The readconnroute module should perhaps be renamed, it is a general purpose routing module that is used for all forms of connection routing, not just for read only connections. It will distribute connections amongst a set of servers using the constraints passed in the routing options. The following routing options are available;
  • master - only route to a server which has the master status bit set
  • slave - only route to a server that has the slave status bit set
  • synced - only route to a server that has the synced status bit set
If no routing options are given then the router will distribute the connections over all the servers that are currently running. Servers that are down or in maintenance mode will not have connections routed to them.

In a hierarchical MySQL replication tree the master node is treated as the node nearest the root of the tree that has the master bit set. Any intermediate nodes, which have both the master and slave bits set, will be treated as a slave node.

The synced option is reserved for use with Galera clusters and ensures that connections are not routed to servers that a not a fully fledged member of the cluster. In addition the Master/Slave states may be used in Galera along with the special monitor module that elects one of the Galera nodes as a master.

The distribution of connections within a set of servers may not be even, but will honour any weighting bias that is introduced via the weightby setting of the service and the individual server weights.

Read/Write Splitter

The Read/Write Splitter is a much more sophisticated routing module, it examines the incoming request and determines if that request should be sent to a read/write server or if it may be sent to a read only server; i.e. a master or a slave in MySQL replication environment. The Read/Write Splitter is not however limited to MySQL Replication, it may also be used with Galera Clusters.

When used with Galera the monitor module will elect one of the nodes in the Galera cluster as the master to which all writes will be routed. The read load may then be spread across all of the other nodes within the Galera Cluster. This provides a means to use Galera in a pure HA mode, with read load balancing, rather than a true multi-master configuration.

The Read/Write Splitter is able to balance the load on the slave servers using several different criteria, these as chosen by the use of a router option setting in the MaxScale service. The options available are;

  • least number of connections from all MaxScale services
  • least number of connection from this MaxScale service
  • least number of current operations currently in progress
  • least lagging behind the master
The server weighting mechanism may also be applied to the first three of these methods in order to define a non-uniform distribution within the chosen balancing criteria is required.

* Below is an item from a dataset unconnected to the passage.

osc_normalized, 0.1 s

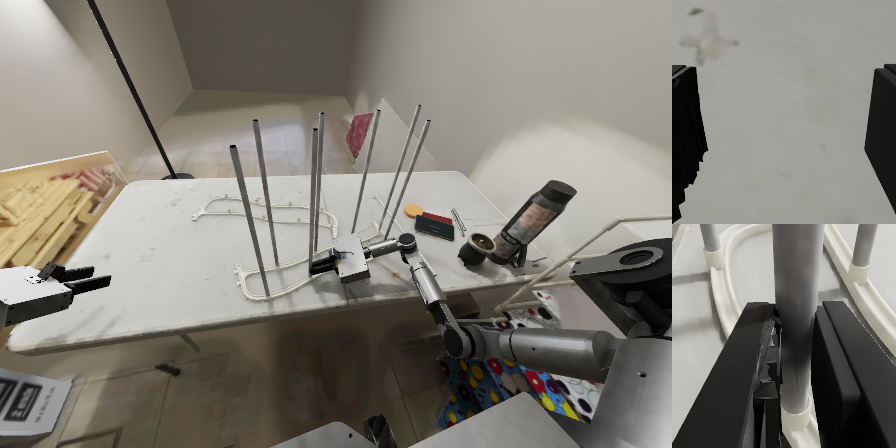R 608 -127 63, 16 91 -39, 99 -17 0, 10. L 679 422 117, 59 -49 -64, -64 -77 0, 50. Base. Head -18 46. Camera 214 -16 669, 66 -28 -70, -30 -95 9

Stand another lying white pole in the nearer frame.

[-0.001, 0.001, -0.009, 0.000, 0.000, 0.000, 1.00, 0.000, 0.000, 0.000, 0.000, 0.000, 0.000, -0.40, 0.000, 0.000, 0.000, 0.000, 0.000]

In addition it is possible to define a maximum replication lag, in terms of seconds behind master, which a slave must adhere to in order to be chosen as an acceptable destination for read only statements to be sent.

Pseudo Routers

MaxScale 1.0 beta also comes with a number of pseudo routers.

CLI

The CLI module is a simple information provider used by the maxadmin client interface in order to execute statistics gathering and administration commands. This is not a router in the true sense, but rather a way to expose internal MaxScale data.

Debugcli

The debugcli router is closely related to the CLI router and provides an interface for developers to access internal MaxScale data structures.

Monitors

Monitors provide data to the rest of the modules within MaxScale which will be used by them to determine the current state of the servers within the system and hence the best destination to send requests. It is possible to use MaxScale without any monitors, setting the server states manually, however this looses many of the advantages of using MaxScale. There are currently two monitors available in the 1.0 beta version of MaxScale.

Mysqlmon

A monitor module that is designed to monitor MySQL replication configurations. It will detect the master and slave status of each server it is monitoring and will build the relationships between these nodes in order to give MaxScale modules access to the replication hierarchy information. In addition the mysqlmon module will measure the replication lag for data written to the master before it is available on each of the slaves.

Galeramon

This monitor module is designed to monitor Galera clusters and provide information regarding the membership of the Galera cluster for each of the servers. In addition the Galera monitor is able to nominate a single server within a Galera cluster as a master node and the remainder as slaves. This allows Galera to be used as a highly available database with a single writable master and read only slaves with a very fast failover response.

Filters

Filters provide a means to extend the MaxScale functionality by adding small modules into the processing pipeline of the MaxScale service. They allow for examination and modification of SQL requests, four such modules are included in the 1.0Beta release.

QLA

The qlafilter is a simple query logging filter that writes copies of a query to a per user connection log file. The qlafilter has mechanisms to limit those queries that are logged using regular expressions, connection source address and connection user name.

Regex

The regexfilter provides a means to alter SQL statements as they pass through MaxScale. It uses regular expressions to match and replace content as it traverses MaxScale.

Tee

A filter that will duplicate all or some of the requests to a second service within MaxScale. The tee filter  also has mechanisms to limit those queries that are logged using regular expressions, connection source address and connection user name.

Top

The top filter is a logging filter that will record the top N longest running SQL statements in your connection. When the connection is closed a log file per connection will be written. The number of statements that are retained by this filter is controllable via a configuration parameter for the filter.  The top filter uses the same mechanisms to limit those queries that are measured as those available for the QLA and Tee filters, regular expressions, connection source address and connection user name.

Protocol Modules

Protocol modules are, as the name suggests, responsible for the protocol aspect of interface to or from external systems and MaxScale. The most important protocol modules are those used for the communication from the client application to MaxScale and the MaxScale to database server communication path.

MySQLClient

The protocol module used for client applications which normally directly connect to a MySQL database to connect to MaxScale.

MySQLBackend

The protocol module MaxScale uses to connect to the backend MySQL databases.

Telnet

Terminal protocol used to connect the debug interface to MaxScale. This is only used for the debug interface and will never be used to carry database traffic.

Maxscaled

The protocol used by the MaxScale administration interface to connect to MaxScale.

HTTPD

An experimental HTTP protocol for use by HTTP requests for REST style interfaces.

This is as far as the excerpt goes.